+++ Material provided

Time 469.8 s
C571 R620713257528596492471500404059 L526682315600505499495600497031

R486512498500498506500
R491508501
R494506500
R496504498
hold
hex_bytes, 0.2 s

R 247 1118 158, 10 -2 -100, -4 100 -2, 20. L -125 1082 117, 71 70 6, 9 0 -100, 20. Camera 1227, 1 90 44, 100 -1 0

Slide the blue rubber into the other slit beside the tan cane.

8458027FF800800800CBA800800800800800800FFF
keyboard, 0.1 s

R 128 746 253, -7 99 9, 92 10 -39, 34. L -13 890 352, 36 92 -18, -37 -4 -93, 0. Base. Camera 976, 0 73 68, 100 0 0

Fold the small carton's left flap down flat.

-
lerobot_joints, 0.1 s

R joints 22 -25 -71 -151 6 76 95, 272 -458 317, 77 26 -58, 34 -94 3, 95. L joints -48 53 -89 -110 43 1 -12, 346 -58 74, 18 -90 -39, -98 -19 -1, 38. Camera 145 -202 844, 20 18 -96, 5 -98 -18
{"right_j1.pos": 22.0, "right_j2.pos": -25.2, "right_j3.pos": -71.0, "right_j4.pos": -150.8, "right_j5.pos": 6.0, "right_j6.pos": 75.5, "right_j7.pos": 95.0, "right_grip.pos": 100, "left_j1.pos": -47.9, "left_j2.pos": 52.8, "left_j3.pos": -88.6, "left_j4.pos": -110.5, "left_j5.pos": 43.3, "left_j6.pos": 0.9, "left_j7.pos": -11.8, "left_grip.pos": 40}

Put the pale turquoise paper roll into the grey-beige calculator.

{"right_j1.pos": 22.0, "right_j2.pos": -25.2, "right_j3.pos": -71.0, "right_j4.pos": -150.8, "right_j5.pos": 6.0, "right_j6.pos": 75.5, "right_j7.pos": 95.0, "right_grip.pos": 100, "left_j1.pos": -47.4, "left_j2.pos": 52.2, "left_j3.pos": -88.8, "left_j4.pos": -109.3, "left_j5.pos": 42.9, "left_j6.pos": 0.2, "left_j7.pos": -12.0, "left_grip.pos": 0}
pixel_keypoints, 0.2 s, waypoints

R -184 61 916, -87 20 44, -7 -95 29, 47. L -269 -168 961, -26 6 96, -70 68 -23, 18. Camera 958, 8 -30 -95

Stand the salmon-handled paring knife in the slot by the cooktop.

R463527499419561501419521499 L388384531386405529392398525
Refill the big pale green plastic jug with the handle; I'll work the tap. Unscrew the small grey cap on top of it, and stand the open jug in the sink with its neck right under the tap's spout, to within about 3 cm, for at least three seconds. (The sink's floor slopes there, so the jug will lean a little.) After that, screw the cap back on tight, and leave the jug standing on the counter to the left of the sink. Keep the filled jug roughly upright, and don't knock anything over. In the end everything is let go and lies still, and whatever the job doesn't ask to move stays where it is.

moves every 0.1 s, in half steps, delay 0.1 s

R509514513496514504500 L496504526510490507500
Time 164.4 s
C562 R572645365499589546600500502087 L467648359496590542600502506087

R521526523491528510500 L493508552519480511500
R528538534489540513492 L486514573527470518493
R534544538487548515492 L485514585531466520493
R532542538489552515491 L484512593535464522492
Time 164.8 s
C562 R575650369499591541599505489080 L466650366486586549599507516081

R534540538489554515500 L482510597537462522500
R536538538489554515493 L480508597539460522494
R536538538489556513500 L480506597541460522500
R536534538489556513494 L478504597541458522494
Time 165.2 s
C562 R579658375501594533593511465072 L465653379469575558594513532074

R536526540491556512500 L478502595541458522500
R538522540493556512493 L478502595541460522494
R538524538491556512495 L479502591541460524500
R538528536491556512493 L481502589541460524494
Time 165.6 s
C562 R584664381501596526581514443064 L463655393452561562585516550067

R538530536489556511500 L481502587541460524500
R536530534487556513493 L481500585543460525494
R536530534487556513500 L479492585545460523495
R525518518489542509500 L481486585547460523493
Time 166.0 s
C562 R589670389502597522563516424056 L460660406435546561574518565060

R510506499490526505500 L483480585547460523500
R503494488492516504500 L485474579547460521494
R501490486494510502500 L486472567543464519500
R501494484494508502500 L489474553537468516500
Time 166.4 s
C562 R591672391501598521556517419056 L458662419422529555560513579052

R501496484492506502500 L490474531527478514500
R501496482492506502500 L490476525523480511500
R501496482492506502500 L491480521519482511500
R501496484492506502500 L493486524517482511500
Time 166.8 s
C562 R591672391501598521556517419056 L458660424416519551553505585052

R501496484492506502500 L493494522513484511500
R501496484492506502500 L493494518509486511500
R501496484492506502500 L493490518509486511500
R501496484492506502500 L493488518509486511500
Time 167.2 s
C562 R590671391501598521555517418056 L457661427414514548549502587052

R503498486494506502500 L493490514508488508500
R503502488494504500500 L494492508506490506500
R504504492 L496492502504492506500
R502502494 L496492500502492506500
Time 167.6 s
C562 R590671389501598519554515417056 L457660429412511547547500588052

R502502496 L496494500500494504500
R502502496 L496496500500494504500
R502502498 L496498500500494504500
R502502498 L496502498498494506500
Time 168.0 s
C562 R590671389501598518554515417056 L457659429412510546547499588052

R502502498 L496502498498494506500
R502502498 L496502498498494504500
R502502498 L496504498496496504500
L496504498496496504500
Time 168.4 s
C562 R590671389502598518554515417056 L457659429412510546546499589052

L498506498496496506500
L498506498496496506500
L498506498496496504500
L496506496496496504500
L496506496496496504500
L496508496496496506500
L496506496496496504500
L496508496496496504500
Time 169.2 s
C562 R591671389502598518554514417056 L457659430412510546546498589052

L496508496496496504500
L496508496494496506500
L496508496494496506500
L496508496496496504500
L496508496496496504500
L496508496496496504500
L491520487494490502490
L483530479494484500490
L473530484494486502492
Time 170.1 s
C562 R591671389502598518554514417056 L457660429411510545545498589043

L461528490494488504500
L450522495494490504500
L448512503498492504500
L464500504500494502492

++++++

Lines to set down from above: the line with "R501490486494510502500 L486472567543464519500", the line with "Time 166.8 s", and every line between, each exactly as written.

R501490486494510502500 L486472567543464519500
R501494484494508502500 L489474553537468516500
Time 166.4 s
C562 R591672391501598521556517419056 L458662419422529555560513579052

R501496484492506502500 L490474531527478514500
R501496482492506502500 L490476525523480511500
R501496482492506502500 L491480521519482511500
R501496484492506502500 L493486524517482511500
Time 166.8 s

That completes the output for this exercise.